22      The applicant claims, in order to prove that the condition relating to urgency is satisfied, that the contested act results in a situation in which the applicant cannot, due to the unavailability of the Competent Person, communicate with the ECB. Accordingly, the applicant is not in a position to be compliant with regulatory requirements, to defend its legal position and to assert its rights vis-à-vis the ECB. Furthermore, the applicant fears that the ECB will not be properly informed about its ‘true situation’.

23      These arguments cannot prove that the condition relating to urgency is met.

24      Notwithstanding the question whether an action against the contested act is admissible, it must be held that, in any event, the alleged harm is not imminent within the meaning of the case-law cited in paragraph 16 above.
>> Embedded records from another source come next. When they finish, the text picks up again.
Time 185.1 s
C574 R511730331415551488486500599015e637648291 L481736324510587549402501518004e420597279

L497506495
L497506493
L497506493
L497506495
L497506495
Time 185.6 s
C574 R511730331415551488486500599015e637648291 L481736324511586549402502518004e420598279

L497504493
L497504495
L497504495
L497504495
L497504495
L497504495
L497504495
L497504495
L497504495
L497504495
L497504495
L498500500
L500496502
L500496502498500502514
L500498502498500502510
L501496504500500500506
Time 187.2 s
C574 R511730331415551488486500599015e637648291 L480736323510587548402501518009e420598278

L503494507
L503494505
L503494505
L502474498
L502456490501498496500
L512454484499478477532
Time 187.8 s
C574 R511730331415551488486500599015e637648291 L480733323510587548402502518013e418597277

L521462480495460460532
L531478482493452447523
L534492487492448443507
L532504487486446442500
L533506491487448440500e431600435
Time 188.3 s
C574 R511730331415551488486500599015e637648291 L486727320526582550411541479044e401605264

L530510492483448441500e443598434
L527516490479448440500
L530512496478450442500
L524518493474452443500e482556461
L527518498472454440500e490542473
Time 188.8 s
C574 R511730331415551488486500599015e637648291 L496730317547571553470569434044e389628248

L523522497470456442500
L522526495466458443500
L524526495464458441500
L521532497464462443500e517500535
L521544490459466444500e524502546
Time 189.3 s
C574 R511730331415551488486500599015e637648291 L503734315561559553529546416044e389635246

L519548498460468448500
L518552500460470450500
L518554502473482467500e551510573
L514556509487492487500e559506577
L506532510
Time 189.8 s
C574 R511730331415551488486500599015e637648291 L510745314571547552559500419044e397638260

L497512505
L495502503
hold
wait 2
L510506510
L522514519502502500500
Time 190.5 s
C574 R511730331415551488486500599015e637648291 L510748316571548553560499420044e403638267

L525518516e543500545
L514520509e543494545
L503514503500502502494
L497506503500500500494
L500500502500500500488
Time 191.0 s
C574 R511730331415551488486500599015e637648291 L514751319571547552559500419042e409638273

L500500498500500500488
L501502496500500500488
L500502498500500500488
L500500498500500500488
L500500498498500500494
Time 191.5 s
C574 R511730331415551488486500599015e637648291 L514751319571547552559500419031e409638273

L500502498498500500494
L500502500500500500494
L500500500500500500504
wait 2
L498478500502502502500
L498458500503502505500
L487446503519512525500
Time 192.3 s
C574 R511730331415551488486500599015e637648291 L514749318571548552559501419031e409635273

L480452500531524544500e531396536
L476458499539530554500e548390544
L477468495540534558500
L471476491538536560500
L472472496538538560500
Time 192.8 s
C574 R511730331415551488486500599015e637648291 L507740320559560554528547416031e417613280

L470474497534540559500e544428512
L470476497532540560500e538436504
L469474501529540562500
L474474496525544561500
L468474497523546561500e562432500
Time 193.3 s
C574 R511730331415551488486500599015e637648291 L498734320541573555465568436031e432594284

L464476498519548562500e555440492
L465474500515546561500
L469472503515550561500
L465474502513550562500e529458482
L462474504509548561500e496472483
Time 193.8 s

25      It must be stressed that, at the present time, the alleged risk appears to be merely hypothetical.

26      In fact, the applicant does not provide evidence to support its contention that the ECB had refused to communicate with it if such communication was not channelled through the Competent Person or communicated without the approval of the latter and there is no reason to believe that the ECB would in fact refuse to accept such communication from the applicant.

27      That is even more unlikely since the ECB has expressly acknowledged in its written observations that, in view of a judgment by the Court of Appeal of Malta of 5 November 2018, it will no longer request the applicant ‘to coordinate’ with the Competent Person its communication with the ECB.

28      It follows from the foregoing that the application for interim measures must be dismissed for lack of urgency, without it being necessary to examine the condition relating to a prima facie case or the need to weigh up the interests involved.

29      Pursuant to Article 158(5) of the Rules of Procedure, it is appropriate to reserve the costs.

On those grounds,


hereby orders:

1.      The application for interim measures is dismissed.

2.      The costs are reserved.

Luxembourg, 21 January 2019.

E. Coulon


M. Jaeger




*      Language of the case: English.